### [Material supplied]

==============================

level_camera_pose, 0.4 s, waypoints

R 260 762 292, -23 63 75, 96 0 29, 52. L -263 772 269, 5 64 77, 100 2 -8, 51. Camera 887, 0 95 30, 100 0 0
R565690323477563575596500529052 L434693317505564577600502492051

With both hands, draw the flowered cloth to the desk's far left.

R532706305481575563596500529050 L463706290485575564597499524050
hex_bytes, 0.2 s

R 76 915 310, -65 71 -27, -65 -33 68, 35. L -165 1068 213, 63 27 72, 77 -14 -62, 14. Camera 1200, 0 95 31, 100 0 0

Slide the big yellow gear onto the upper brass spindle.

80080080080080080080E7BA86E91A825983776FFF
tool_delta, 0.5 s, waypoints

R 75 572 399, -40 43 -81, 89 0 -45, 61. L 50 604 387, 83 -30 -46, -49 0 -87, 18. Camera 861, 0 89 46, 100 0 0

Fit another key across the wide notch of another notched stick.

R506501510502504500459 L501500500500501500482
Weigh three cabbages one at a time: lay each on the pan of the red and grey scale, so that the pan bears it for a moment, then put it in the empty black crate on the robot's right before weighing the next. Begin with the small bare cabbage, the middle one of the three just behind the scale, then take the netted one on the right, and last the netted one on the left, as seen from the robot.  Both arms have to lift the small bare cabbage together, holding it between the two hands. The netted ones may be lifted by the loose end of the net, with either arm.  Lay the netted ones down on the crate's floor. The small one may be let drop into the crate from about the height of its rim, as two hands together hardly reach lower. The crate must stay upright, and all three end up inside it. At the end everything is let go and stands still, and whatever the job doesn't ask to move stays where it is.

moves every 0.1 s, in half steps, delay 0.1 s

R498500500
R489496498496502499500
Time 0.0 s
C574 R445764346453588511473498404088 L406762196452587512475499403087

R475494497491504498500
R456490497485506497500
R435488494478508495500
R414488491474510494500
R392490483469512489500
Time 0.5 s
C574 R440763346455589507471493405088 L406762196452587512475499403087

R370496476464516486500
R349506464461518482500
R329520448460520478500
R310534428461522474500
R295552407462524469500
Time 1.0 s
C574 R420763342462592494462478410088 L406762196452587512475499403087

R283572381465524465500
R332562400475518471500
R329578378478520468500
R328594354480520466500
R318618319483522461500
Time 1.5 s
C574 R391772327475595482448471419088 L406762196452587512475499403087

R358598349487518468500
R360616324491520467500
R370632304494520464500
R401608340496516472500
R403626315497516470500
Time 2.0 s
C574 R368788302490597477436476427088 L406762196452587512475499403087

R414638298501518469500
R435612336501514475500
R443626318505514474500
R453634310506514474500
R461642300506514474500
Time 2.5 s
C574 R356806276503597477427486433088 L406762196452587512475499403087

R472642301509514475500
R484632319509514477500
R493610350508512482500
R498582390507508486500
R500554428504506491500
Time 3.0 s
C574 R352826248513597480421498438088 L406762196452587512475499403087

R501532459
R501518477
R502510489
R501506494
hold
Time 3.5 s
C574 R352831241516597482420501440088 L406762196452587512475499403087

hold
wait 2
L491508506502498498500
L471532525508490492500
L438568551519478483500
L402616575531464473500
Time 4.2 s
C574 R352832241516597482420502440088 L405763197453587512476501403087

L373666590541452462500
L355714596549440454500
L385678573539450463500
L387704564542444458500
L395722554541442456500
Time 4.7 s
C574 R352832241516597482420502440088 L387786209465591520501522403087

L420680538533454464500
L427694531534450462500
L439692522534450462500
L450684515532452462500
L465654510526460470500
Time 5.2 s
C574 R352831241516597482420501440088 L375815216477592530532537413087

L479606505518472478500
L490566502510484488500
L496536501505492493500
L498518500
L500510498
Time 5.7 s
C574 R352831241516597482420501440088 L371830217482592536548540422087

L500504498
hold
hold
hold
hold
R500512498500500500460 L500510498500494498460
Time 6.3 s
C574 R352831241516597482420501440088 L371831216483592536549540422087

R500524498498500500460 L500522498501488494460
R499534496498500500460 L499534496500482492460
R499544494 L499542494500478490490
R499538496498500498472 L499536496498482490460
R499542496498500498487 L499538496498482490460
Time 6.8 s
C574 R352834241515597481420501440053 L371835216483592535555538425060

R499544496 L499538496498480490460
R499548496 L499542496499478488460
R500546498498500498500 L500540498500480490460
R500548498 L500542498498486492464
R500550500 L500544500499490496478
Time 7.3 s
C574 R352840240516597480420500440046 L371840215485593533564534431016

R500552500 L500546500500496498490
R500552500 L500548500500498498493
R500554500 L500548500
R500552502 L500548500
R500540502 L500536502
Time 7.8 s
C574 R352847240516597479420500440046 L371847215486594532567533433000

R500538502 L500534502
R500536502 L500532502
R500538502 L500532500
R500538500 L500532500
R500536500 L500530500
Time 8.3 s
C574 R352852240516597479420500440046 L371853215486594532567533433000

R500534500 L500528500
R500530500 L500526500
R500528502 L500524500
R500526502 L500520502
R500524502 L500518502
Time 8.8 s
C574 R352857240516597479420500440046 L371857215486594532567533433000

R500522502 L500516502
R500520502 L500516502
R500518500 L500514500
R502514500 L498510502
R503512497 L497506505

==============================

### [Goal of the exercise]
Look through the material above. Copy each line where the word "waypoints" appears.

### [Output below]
level_camera_pose, 0.4 s, waypoints
tool_delta, 0.5 s, waypoints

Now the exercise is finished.